I am quite astonished at the assumed and proclaimed Christianity of this country. Zambia has declared itself officially a Christian nation. (It is common to see minibuses with slogans painted on the top of the windshield or back windows that say things like: Jehovah Jireh, Jesus is King, What a Saviour and the like. Shops in the market are titled, for example, “Maranatha”, “Glory Enterprises”, and “Jesus Wept”.) Dwelling theologically in a tradition suspicious of Christianity entangled with the powers that be, I find myself wondering how non-Christians feel here in Zambia. Though the vast majority of Zambians appear to identify with a church, what of those who don’t? What of Muslims or secularists? What sorts of threat do they live under? And given that Zambians are often prone to xenophobia with regard to Chinese, Indians, and other Africans living in their country as refugees and immigrants, how does hostility to foreigners mesh with the compassion and justice of Christ?

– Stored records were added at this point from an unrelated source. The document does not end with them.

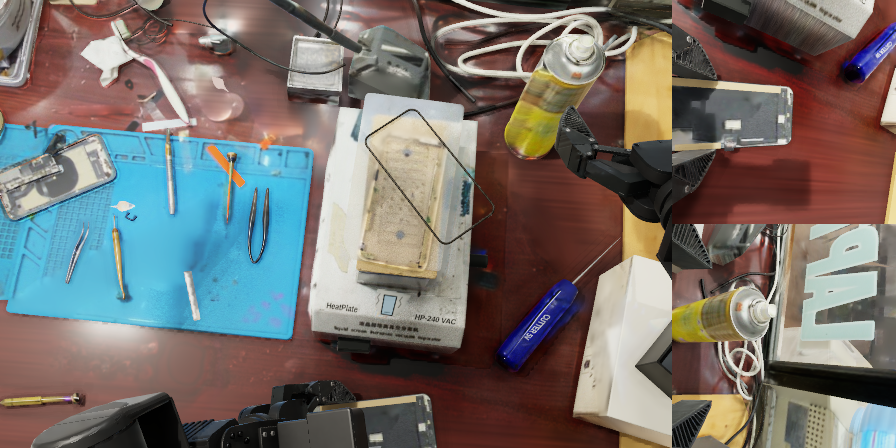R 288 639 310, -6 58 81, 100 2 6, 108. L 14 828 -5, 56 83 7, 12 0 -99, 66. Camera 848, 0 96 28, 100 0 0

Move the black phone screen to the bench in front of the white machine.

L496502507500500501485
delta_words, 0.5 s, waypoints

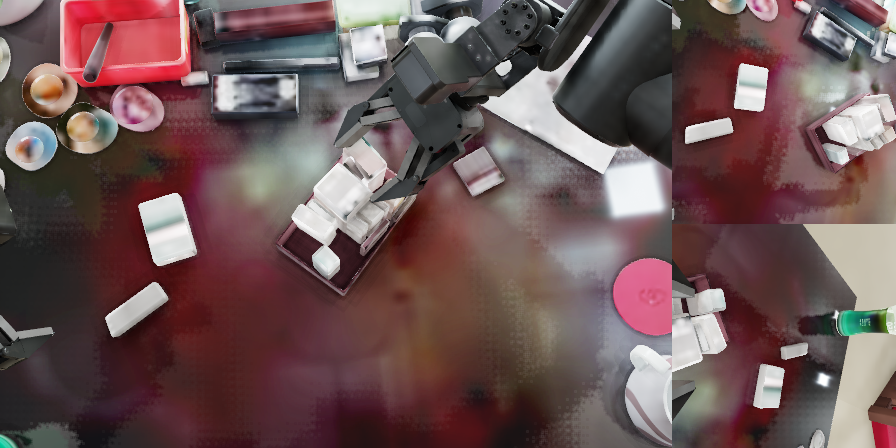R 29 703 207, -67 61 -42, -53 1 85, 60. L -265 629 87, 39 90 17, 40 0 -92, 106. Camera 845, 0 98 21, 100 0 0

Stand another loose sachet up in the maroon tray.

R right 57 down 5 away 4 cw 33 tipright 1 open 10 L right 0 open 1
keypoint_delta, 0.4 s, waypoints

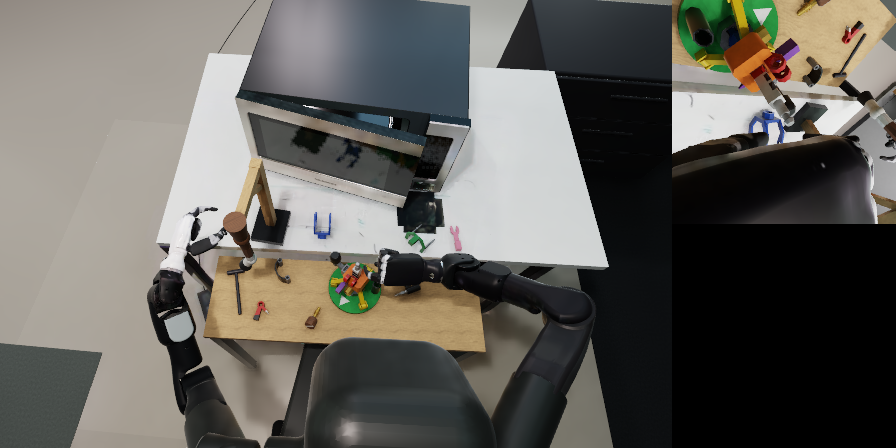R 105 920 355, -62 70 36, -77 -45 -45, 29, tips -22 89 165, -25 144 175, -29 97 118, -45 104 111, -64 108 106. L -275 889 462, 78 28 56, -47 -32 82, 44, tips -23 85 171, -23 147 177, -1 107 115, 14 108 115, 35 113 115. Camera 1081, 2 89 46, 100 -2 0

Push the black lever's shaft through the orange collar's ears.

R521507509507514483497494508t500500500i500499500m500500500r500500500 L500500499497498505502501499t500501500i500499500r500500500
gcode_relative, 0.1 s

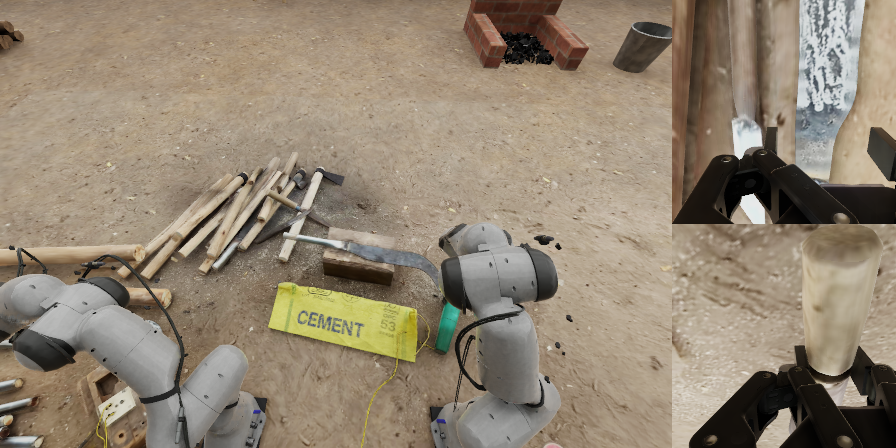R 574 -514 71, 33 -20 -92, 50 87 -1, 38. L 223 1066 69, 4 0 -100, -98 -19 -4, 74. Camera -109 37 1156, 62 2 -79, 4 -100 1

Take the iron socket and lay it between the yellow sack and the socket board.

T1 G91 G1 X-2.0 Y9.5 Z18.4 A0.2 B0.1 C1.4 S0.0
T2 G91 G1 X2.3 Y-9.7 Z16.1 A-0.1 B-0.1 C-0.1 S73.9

Beyond these musings, observations, and torturous questions, I suppose I could also use this bully-pulpit, er I mean guest blog, to reflect on some of the activities I have been involved in so far. As Cheryl has alluded in earlier posts, I have been in the office a fair bit already, even though the transition into my workload was supposed to be gradual. I found that the coordinator of the Peace Centre, where I work, has been carrying quite a load for some time and is eager to share his burdens with me.

The week we arrived, there was an all-day seminar planned for that Saturday having to do with advocacy work on behalf of churches in Zimbabwe. This was an MCC-sponsored event coming through our Regional Peace Network (MCC has 3 such regions in Africa). I got involved with some of the detail work needed to make the whole thing happen.

Two weeks after the Zimbabwe seminar, the annual Dag Hammarskjöld Memorial Seminar needed doing. (I work in MEF’s Dag Hammarskjöld Centre for Peace, Good Governance and Human Rights. This annual event is one of the biggest things that Mindolo Ecumenical Foundation does during the year in terms of having VIP’s present and trying to impress everyone.) The Dag Seminar is basically a two day event preceding the anniversary of his plane crash near Ndola in September 1961 while on a UN peace mission relating to Congo. So, there were many things to attend to and I managed to let myself become embroiled in many of them. Thus, my work time so far has been entirely administrative.

The Centre’s coordinator is travelling for two weeks to Sudan, setting up a curriculum for Reconcile International that would allow people who complete a certificate program in Sudan to feed into MEF’s diploma program. Administration continues in the coordinator’s absence. I almost became acting coordinator but my colleague, Ignatius, adjusted his vacation schedule to stay on as acting coordinator. Crisis averted. Our list of things to do includes revising and submitting major and minor grant proposals, preparing for two intensive seminars that will happen later in October, and writing the report to the funder for the Dag Seminar. I’m trying to manage the sense of urgency surrounding most of these things, my sanity in trying to work efficiently/effectively in a technologically-hampered environment, and the need to be available to Cheryl and the boys. After all, we are only one month in and now is the time when some of the stronger bouts of homesickness can kick in.

MEF is coming up on 50 years, but its roots go back into the 1920’s. One can tell that much of its hey-days are behind it—there was a time when money was pouring in from the west—but it still has some very good things going for it. Its reputation is strong and the peace program is one of the stronger elements, attracting people from all over Africa. The MEF academic year is winding down with graduation on the 26th of October. In the remaining weeks, I want to sit in on some class sessions to see how/what they are teaching so that when classes get divvied up in November, I will have some sense of how to prepare courses for delivery starting in February.